There's no doubt the classical role of the image sensor is changing rapidly, and will continue to do so in 2015 and beyond. In today's vision applications, the job of the image signal processor (ISP) is evolving away from its traditional role as a separate chip responsible only for producing the best possible picture and moving onto an SoC, where it's able to take advantage of other system resources such as the graphics processor (GPU).
The emergence of computational photography in mobile applications, as well as advanced computer vision algorithms using multi-camera arrays and higher pixel depths in every application area, have also led to the creation of a new class of smarter image signal processor cores. And emerging standards like OpenVX will help to drive the standard functions into hardware on the ISP, reducing power consumption and freeing up the GPU for even more advanced tasks.
Collaborative, heterogeneous computing is needed to address these changes and growing requirements. It's all about doing the most in the lowest power profile and leveraging all the computing resources on the SoC. Imagination Technologies' PowerVR Raptor imaging processor, for instance, does just that by providing scalable and highly-configurable solutions which join other PowerVR multimedia cores to form a complete, integrated vision platform that saves power and bandwidth for today's camera applications and other smart sensors.

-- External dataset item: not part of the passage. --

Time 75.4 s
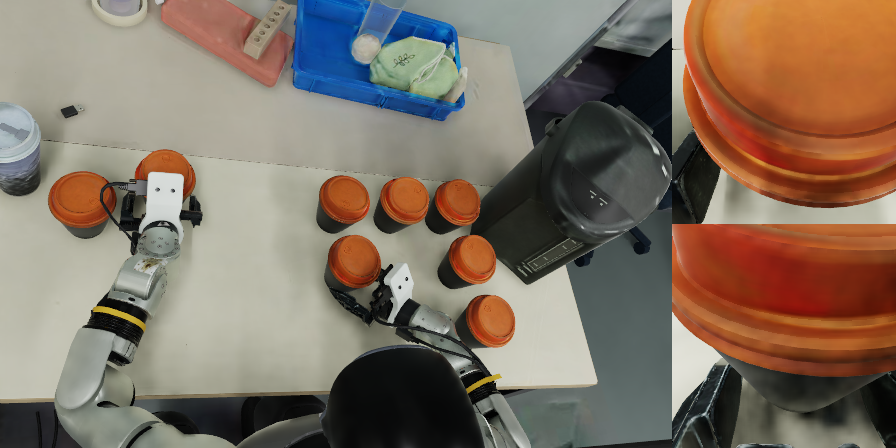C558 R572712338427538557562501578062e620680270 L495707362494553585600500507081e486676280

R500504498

PowerVR Raptor cores are low-power, highly-configurable ISP cores designed for SoC integration. The cores can be configured to meet the needs of a wide variety of markets, including mobile, automotive, surveillance, and industrial.
By implementing optimized data paths between the ISP and other on-chip multimedia processors (graphics, video encoders and decoder, and display), system designers can minimize memory bandwidth and latency when implementing algorithms such as those used for computational photography.
Highly intelligent and integrated smart camera technologies present a potentially enormous opportunity both for businesses and consumers. In fact, BCC Research reports that the global machine vision systems market is expected to reach $17.1 billion in 2015 and about $26.9 billion in 2020 (opsy.st/BCCResearchReport). And, according to Yole Développement, the CMOS image sensor market will reach $13 billion by 2018 (opsy.st/YoleDeveloppementReport). Companies that adopt and fuel these innovations early will become the leaders in their sector.